28. Explain why we might use a loopback address instead of a physical
interface in BGP?
This was a few of my questions I thought if it were me I might think up on
the fly. However, Cisco has had a seasoned team of very talented
engineers,. program directors, and test designers spend months if not years
working on this and I'm sure all of them outrank my knowledge by
comparison. So be prepared.
In general, I'd expect that none of the questions (5 if the rumors are
correct) would stump a CCIE Candidate who passed the CCIE Written and who
also spent at least 500 hours preparing for the CCIE Lab.
Now from my experience, and I've got a lot of experience with written exams
from Cisco, Cisco typically expects us as CCIE Candidates to be able to
successfully read, analyze, and select the correct answer at least 65-80% of
the time in most Multiple-Choice exams. Fair enough. Now we are going to
get about 10-12 or even 15 minutes to complete about 5 questions which may
constitute up to 5% of of our score on the CCIE Lab or 5 points.

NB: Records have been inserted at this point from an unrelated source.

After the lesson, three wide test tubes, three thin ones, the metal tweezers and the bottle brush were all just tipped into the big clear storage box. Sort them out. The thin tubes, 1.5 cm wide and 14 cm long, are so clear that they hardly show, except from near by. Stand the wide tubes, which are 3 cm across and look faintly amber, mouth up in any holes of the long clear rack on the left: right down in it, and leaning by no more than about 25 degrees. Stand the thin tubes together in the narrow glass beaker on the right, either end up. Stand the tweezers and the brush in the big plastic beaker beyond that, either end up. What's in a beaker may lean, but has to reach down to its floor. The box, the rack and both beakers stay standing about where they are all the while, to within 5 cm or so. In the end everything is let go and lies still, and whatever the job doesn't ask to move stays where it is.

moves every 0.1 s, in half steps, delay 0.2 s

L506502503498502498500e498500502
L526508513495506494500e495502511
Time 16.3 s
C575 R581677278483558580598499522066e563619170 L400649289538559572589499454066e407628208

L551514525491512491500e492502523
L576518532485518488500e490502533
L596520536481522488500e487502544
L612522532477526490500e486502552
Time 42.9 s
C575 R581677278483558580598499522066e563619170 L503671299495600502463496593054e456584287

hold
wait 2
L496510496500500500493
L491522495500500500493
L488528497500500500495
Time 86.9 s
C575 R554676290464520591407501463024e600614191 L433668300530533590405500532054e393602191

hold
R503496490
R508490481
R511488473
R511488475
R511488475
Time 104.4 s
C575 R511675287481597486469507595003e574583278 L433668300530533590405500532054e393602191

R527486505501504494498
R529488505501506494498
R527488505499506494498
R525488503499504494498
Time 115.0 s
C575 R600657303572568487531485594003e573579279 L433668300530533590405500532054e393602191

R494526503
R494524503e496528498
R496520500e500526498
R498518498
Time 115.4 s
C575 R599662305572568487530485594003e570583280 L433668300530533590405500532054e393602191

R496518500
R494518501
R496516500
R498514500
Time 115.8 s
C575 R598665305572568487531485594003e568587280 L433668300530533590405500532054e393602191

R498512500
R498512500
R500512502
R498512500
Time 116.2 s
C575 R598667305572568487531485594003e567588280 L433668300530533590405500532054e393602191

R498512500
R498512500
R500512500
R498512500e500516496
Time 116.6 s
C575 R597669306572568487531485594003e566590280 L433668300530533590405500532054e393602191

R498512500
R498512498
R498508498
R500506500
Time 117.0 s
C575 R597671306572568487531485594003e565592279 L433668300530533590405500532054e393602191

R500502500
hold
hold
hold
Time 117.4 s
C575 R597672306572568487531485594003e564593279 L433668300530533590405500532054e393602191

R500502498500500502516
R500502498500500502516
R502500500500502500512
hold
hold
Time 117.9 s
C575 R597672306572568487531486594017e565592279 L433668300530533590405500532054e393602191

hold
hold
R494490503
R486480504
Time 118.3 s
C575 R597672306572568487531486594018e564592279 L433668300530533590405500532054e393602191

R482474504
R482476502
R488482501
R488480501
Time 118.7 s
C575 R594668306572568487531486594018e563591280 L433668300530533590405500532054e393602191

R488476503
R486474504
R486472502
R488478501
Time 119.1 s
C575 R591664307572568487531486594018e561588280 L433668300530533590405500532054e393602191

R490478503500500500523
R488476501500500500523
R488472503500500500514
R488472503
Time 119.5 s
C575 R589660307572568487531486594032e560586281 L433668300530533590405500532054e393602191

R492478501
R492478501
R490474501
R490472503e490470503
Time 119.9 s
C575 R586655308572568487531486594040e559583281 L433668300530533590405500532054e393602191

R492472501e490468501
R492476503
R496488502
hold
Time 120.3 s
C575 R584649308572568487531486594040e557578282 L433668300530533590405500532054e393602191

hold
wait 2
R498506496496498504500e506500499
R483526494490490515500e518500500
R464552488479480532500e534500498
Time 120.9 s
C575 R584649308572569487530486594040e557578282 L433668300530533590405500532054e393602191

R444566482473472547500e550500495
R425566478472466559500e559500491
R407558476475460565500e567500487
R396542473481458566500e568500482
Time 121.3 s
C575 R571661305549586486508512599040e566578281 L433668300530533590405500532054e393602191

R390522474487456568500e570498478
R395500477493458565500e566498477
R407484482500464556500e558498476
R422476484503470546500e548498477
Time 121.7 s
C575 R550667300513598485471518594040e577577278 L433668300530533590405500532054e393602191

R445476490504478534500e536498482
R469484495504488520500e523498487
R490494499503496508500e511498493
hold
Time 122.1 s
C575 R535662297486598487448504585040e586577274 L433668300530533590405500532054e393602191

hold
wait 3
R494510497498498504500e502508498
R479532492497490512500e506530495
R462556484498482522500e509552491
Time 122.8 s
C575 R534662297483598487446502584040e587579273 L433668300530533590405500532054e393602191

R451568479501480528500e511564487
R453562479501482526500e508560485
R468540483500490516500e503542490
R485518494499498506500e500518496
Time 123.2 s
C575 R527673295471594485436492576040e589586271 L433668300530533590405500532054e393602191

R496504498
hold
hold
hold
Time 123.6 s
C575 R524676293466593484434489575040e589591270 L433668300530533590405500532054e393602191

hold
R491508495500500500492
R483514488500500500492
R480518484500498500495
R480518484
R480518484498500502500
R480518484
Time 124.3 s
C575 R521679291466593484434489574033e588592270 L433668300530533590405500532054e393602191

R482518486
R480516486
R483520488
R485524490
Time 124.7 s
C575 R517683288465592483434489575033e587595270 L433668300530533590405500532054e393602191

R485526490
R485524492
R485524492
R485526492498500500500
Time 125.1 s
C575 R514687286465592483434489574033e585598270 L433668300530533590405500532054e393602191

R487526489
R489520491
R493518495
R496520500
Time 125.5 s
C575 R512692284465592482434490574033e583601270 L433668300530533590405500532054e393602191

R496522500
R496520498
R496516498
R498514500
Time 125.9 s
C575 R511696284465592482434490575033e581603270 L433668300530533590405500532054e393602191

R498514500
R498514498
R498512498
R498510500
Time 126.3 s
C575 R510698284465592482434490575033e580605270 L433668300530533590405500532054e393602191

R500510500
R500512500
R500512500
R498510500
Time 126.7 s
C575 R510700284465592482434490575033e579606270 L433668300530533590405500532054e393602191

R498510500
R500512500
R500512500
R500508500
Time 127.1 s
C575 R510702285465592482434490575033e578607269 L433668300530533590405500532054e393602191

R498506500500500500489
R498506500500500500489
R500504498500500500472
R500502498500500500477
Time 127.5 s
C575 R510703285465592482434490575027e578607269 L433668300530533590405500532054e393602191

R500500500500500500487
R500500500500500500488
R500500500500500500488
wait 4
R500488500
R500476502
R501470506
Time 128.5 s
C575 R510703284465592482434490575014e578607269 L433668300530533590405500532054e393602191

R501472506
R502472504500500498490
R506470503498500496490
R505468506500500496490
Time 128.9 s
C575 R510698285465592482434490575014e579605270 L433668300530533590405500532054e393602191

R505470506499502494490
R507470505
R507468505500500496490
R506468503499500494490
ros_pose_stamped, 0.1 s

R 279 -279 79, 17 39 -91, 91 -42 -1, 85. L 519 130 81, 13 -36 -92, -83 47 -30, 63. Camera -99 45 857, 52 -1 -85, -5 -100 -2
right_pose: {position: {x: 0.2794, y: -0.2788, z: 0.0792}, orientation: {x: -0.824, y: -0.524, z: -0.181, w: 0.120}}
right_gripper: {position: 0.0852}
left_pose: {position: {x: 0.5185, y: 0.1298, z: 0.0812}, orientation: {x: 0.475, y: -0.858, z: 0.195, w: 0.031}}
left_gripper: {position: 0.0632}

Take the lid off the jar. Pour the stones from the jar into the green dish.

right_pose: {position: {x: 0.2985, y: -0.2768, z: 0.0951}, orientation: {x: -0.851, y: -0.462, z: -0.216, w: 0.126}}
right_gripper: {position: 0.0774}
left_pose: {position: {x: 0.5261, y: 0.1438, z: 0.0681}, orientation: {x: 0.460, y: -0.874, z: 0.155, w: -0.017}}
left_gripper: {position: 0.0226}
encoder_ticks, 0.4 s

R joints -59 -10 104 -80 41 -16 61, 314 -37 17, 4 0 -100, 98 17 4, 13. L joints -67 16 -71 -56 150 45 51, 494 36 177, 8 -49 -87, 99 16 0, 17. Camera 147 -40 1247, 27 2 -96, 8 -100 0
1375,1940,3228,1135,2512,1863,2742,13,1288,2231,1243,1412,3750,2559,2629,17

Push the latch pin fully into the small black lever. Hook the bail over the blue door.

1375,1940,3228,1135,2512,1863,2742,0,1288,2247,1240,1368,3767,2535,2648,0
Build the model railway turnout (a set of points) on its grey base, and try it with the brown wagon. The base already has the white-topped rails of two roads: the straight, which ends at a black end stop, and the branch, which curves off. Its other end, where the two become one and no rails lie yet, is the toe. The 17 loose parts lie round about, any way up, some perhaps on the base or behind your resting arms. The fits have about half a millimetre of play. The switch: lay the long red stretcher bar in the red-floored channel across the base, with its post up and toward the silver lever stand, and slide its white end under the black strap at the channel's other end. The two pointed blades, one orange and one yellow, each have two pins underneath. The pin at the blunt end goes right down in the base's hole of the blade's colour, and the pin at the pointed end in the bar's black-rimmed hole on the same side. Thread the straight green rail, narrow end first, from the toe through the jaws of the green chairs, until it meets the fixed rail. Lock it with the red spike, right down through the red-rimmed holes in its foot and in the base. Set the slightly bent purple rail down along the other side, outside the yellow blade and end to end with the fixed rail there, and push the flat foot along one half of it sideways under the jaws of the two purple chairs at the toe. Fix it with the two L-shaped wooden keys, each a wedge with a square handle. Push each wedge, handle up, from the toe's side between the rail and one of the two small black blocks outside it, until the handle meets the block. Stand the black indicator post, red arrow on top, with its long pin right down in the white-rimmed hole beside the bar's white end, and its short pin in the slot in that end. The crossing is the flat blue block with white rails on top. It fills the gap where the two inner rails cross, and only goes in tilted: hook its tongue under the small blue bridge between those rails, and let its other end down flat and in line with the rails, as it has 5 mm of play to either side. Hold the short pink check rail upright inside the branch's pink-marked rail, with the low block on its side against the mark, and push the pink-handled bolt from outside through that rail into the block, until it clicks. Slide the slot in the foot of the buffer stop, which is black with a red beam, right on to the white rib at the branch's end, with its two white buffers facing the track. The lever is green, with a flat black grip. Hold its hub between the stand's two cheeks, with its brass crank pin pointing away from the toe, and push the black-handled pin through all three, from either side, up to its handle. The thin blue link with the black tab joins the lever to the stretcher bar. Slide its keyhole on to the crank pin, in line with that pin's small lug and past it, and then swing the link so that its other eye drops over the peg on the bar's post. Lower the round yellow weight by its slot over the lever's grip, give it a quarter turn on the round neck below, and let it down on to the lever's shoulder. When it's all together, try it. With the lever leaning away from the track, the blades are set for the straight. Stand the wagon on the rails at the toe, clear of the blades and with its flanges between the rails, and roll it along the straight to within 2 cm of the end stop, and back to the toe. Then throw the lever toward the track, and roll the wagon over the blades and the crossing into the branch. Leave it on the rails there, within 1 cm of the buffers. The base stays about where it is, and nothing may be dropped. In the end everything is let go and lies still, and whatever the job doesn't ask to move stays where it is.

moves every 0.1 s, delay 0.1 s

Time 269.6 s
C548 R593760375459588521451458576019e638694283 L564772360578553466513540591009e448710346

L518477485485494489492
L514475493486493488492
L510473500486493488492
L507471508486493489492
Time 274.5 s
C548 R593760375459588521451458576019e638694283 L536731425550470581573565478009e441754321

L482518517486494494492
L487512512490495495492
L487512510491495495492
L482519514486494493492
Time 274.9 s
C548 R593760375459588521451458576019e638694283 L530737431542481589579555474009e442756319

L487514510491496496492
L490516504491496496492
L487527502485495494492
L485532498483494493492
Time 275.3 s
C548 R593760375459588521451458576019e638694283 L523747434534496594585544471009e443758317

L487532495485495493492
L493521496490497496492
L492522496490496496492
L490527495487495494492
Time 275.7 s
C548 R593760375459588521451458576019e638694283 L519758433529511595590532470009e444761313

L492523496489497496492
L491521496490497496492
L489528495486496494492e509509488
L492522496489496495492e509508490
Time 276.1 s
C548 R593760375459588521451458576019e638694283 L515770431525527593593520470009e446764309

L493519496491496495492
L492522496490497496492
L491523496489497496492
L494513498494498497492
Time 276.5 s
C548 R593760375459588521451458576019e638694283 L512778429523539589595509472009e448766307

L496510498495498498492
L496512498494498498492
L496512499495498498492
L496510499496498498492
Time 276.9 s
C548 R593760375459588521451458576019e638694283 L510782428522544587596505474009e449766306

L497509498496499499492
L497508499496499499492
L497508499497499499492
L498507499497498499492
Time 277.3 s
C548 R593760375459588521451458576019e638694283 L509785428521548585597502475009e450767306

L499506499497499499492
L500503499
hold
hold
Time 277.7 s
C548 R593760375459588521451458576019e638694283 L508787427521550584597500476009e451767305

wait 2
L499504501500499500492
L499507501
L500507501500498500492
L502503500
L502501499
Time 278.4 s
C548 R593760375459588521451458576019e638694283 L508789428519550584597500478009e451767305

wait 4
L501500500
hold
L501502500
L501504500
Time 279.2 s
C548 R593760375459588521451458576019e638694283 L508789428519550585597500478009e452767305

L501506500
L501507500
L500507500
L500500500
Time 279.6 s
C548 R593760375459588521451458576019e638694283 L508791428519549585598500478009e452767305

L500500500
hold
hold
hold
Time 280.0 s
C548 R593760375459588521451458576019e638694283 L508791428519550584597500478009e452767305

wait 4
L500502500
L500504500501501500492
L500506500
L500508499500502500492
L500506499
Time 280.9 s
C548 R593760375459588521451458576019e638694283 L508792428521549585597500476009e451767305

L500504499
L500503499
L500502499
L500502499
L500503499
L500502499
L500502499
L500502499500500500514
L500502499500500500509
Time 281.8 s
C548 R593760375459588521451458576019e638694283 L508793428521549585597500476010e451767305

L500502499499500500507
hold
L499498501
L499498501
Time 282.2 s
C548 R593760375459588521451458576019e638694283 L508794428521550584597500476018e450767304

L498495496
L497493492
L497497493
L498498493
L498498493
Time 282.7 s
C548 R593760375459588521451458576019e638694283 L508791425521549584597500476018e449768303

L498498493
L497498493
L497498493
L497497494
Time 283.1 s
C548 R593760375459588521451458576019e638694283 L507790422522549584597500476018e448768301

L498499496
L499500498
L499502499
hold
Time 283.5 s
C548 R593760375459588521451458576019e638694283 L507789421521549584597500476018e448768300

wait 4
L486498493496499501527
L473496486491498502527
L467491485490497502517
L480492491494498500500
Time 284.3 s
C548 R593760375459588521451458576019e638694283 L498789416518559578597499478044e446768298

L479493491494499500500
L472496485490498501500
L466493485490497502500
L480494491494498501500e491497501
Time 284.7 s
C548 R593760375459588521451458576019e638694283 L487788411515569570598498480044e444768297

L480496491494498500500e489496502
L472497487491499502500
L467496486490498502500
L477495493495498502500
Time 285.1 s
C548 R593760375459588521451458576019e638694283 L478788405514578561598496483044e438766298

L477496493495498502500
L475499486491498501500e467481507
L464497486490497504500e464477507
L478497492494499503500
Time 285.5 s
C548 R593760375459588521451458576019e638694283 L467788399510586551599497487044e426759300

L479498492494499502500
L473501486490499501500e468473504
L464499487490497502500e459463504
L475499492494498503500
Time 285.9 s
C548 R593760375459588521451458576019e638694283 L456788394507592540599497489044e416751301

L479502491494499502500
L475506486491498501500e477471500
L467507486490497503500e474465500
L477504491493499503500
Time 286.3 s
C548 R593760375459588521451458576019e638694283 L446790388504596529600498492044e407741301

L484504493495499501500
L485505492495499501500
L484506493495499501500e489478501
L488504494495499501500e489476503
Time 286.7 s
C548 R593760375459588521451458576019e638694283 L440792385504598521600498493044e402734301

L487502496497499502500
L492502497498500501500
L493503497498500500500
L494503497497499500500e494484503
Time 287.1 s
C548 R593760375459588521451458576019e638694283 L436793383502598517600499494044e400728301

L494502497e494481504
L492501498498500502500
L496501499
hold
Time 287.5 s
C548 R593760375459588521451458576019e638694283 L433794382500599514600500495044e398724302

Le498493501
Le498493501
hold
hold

So either the questions are going to be about 3x more difficult that a
typical CCIE Written exam or they are going to give us approximately 3
minutes to read the "open-ended question" and close the gap on each of those
questions and answer at least 4 of 5 of them successfully. Or perhaps we
will have succeeded in failing our lab exam despite the fact we know how to
type our commands correctly either through knowledge, experience,
brute-force, or sheer memorization, etc. nonetheless we will have probably
not passed that lab exam this time around if any of the rumors circulating
regarding this are true.
If they are false, then these 5 points might be weighted about the same as
any other section in the exam, however since no one has been to the exam as
of yet to see these questions, then no one can really say for sure.
There was talk of a verbal review. Somewhere along the way I read on
Cisco's QA this got cleared up and now it seems it will be a computer-based
writing drill as opposed to a face to face look a proctor or multiple
proctors in the eye kind of thing. I recall Howard saying that one of the
reasons that the face to face review was dropped from the lab in the first
place was because so many candidates were very passionate and very
unpredictable emotionally when receiving bad news or something to that
effect. Hey, in the USA we have shooting sprees for less. Just joking
here... no one needs to take up one's bad or lack of study habits with any
proctor. Nope, they don't fool with your configs at lunchtime either.
Disclaimer: This is just a humble opinion on what to expect and as you can
see it is non-vendor biased. From my experience, all vendors usually cover
most of this if not all of it somewhere between Network+/CCNA to the CCIE
level of instruction.
Overall, I'd say the best reference for these type of questions might start
with:
Internetworking Technologies by Cisco Press
It might sound simple but I think a lot of people overlook this reference.